Briskly written soap with down-to-earth types, mostly without the lachrymose contrivances of Hannah’s previous titles...

Sisters in and out of love.

Meghann Dontess is a high-powered matrimonial lawyer in Seattle who prefers sex with strangers to emotional intimacy: a strategy bound to backfire sooner or later, warns her tough-talking shrink. It’s advice Meghann decides to ignore, along with the memories of her difficult childhood, neglectful mother, and younger sister. Though she managed to reunite Claire with Sam Cavenaugh (her father but not Meghann’s) when her mother abandoned both girls long ago, Meghann still feels guilty that her sister’s life doesn’t measure up, at least on her terms.
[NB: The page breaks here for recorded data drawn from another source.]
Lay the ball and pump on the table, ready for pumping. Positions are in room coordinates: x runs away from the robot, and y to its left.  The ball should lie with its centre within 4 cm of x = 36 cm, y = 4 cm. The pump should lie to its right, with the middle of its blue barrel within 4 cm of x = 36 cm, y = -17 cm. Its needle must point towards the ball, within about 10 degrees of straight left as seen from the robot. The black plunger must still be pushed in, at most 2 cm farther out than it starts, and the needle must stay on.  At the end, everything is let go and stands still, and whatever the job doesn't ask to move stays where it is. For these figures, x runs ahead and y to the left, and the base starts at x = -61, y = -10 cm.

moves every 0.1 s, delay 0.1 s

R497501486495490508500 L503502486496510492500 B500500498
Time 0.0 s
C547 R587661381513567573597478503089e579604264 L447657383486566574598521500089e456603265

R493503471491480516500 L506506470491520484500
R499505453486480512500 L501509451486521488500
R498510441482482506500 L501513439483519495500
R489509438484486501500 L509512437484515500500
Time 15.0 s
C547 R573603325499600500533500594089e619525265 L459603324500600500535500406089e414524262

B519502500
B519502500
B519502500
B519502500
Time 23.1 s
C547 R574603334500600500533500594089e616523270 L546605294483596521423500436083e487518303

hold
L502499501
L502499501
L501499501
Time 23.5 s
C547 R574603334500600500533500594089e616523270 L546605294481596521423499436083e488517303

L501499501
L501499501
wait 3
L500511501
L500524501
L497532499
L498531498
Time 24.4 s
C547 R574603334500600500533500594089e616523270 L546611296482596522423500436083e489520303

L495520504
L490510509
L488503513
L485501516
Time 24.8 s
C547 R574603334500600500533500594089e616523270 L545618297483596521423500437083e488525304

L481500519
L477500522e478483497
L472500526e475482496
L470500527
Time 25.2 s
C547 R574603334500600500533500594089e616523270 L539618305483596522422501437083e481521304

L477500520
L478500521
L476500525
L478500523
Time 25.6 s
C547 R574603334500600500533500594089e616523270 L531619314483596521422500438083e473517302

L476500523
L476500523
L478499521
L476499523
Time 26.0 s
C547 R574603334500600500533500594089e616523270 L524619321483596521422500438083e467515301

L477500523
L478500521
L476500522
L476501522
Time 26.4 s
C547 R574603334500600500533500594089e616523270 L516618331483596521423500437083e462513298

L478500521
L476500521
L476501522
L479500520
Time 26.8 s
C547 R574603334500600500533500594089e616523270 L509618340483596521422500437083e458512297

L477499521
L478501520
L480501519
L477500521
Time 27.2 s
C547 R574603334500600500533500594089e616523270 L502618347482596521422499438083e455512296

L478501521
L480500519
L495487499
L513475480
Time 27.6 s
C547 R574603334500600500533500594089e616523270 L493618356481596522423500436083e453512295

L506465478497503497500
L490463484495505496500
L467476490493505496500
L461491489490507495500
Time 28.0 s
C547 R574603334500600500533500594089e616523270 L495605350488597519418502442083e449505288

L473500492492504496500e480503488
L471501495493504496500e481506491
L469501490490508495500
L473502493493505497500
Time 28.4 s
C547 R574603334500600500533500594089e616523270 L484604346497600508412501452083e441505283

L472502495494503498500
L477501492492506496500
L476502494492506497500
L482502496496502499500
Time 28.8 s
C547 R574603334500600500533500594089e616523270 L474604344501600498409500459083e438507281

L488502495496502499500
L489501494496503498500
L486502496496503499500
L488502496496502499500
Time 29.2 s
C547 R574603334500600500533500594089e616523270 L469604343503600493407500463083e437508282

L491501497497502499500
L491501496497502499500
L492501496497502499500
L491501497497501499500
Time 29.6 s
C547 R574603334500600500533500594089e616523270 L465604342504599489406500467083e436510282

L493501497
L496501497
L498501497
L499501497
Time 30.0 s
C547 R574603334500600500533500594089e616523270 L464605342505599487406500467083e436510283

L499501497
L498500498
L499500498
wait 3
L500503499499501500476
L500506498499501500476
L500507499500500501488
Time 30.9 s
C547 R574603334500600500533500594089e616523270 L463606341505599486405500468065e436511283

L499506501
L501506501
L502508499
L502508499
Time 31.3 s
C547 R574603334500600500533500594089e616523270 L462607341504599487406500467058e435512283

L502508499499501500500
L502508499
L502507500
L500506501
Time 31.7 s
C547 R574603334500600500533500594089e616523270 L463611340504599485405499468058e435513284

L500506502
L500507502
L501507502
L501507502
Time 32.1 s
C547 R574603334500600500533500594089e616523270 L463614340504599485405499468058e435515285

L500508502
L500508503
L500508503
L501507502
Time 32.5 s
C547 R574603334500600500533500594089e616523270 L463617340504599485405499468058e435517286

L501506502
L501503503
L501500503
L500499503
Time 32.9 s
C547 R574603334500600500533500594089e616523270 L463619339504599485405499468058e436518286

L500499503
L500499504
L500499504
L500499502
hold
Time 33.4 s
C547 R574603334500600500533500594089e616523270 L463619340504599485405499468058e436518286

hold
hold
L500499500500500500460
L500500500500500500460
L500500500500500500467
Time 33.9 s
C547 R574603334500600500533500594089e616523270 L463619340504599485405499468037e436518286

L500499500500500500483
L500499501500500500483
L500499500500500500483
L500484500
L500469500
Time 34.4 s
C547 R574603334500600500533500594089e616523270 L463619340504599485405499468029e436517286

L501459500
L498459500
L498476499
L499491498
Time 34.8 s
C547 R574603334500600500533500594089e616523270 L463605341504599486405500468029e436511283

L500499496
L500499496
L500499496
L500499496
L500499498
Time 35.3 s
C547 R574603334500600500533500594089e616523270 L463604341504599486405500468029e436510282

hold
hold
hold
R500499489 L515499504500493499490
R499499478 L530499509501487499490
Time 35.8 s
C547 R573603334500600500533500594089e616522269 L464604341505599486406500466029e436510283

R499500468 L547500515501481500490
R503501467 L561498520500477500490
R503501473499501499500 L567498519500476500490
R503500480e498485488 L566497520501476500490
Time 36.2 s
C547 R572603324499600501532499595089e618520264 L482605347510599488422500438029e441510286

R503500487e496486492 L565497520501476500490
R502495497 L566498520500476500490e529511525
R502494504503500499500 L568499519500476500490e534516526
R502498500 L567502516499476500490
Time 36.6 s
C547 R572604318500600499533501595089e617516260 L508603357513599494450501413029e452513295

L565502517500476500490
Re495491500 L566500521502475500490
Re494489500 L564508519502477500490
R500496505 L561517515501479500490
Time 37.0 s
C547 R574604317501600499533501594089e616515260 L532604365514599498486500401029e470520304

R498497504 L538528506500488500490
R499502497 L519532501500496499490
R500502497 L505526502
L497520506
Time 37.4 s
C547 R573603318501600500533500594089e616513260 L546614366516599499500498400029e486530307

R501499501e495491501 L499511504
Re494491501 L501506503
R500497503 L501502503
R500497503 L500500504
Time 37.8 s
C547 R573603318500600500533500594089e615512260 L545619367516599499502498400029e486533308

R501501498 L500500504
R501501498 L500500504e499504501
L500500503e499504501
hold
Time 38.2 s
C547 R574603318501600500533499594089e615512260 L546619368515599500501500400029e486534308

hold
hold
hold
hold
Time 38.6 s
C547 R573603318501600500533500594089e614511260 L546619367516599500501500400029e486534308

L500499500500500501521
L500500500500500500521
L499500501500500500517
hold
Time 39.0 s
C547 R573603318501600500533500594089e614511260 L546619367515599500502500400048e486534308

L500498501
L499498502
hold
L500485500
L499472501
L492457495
Never married, Claire ekes out a living running a country campground with her dad and is raising her six-year-old daughter on her own. When she falls in love for the first time with an up-and-coming country musician, Meghann is appalled: Bobby Austin is a three-time loser at marriage—how on earth can Claire be so blind? Bobby’s blunt explanation doesn’t exactly satisfy the concerned big sister, who busies herself planning Claire’s dream wedding anyway. And, to relieve the stress, she beds various guys she picks up in bars, including Dr. Joe Wyatt, a neurosurgeon turned homeless drifter after the demise of his beloved wife Diane (whom he euthanized). When Claire’s awful headache turns out to be a kind of brain tumor known among neurologists as a “terminator,” Joe rallies. Turns out that Claire had befriended his wife on her deathbed, and now in turn he must try to save her. Is it too late? Will Meghann find true love at last?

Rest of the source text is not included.